Today I started ipfire before I startet the internet modem followed by ipfire DNS status broken. I started the modem and the internet came up. I could check then DNS servers availability via the ipfire webinterface and it went just fine, but the service stayed broken. Also there is no routine to reset or restart or rescan the service automatically when the internet comes up (again) and there is no way to restart the service via the webinterface to get the DNS to work. I had to restart the firewall to get internet.
Because this should not needed. If the internet is up again the already running unbound instance can contact the servers without restart and if the red IP has changed the initskripts are runned again reconfigure the running unbound (update-dns-forwarders) git.ipfire.org Git - ipfire-2.x.git/tree - src/initscripts/networking/red.up/
Propably. I’ve tested it on 3 different systems and 2 different internet modems/routers, also RED in LAN and WLAN and got always the same result -> no domain name resolve. There are also no errors or warnings in any logfile.
I had to restart unbound or the system to get DNS back to work.
Any news on this? Im struggling with some IPFire installations which are randomly stop working because of this unbound bug. I would really love to have a fix for this…
My cable modem is quite slow to start so normally if it has to be turned off then I wait for it to be fully on line before I start my IPFire system.
To test the timing sequence I shutdown IPFire and turned off the cable modem. Then I booted IPFire. I then had Error messages for the enabled DNS entries and on the Home page it showed Connecting…
Then I turned on the cable modem and waited till it showed the steady green light indicating it was online. I still had Connecting… and this stayed the same for around 30 minutes.
Then on the command line I restarted networking. The home page then changed to Connected and the DNS entries were all shown as OK. DNS all working.
I looked in the RED system logs and found the following:-
You can see red0 waiting for the carrier (not present because the cable modem is turned off) and then after 30 seconds dhcpcd times out and exits. So when the cable modem comes on line and the carrier is present it looks like dhcpcd is no longer running and cannot see the presence of the red carrier and request an ip address.
After restarting networking the log showed the following:-
This shows dhcpcd asking for and being given an ip address from red0
I don’t have your periodic DNS service broken problem but I can confirm that if the red carrier is not present within 30 seconds of dhcpcd starting to look for it then it times out and exits.
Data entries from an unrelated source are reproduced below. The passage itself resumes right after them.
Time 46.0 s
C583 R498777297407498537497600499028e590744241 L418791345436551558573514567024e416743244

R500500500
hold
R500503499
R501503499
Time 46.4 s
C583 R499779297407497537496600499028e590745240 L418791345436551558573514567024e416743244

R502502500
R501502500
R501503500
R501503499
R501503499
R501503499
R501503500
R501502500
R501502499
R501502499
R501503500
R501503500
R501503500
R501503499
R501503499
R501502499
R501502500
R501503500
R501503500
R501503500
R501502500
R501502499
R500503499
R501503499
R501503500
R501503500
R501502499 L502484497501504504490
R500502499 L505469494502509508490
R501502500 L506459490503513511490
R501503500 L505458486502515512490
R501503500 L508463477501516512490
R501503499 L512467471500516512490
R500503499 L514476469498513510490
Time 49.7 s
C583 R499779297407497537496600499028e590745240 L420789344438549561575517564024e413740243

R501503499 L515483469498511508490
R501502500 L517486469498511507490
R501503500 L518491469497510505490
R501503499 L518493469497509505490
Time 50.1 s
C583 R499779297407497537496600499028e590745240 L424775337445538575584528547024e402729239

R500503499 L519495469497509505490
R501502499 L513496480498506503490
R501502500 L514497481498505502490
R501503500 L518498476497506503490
Rebooting or restarting networking from the command line brings everything back up to normal operation.
This is with a cable router. A cable modem gives you public IP.
Perhaps I find the time/have the opportunity to test your steps with my own installation.
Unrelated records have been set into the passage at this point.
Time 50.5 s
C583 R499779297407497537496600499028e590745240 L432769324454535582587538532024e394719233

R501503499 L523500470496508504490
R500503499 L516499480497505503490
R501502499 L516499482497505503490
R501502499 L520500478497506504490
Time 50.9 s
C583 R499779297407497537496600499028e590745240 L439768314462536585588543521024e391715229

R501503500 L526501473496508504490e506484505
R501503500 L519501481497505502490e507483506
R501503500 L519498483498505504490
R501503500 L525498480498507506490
The power outage this afternoon, not planned but by activation of the FI through a clothes iron , did not show the problem.
Yes, you are right my cable modem is running in router mode for an arcane reason I won’t go into now.
I tried just disconnecting the cable going into the cable router and that left me with Connected showing on the home page but gave a broken DNS status page with Error messages for the enabled servers. I think this does duplicate what Terry was finding. Reconnecting the cable made everything work again. I did not have to reboot or restart networking, so that is not in line with Terry’s input.
The 30 second timeout for dhcpcd is a default setting. I changed it to 0 seconds in dhcpcd.conf which means it will keep checking for ever. I then repeated the IPFire and cable router shutdown and restarted IPFire. The 0 seconds timeout means that IPFire stays looking for a carrier on red0 until it finds one.
I left it like that for 3 minutes and then turned on the cable router. dhcpcd then acquired the carrier on red0 and got to soliciting a DHCP lease but then stuck at that point. Rebooting IPFire then got it back to normal.
I think I am at the end of my knowledge skills with this. I will probably just keep ensuring that the cable router/modem is fully up before starting IPFire.
I have IPFire connected to a UPS so it will be protected from short power outages.
I had similar symptoms, but a different root cause and solution.
DNS didn’t work, and the DNS status showed as “Broken,” but all configs seemed right. It turned out that unbound’s root.key was corrupted, ie., empty.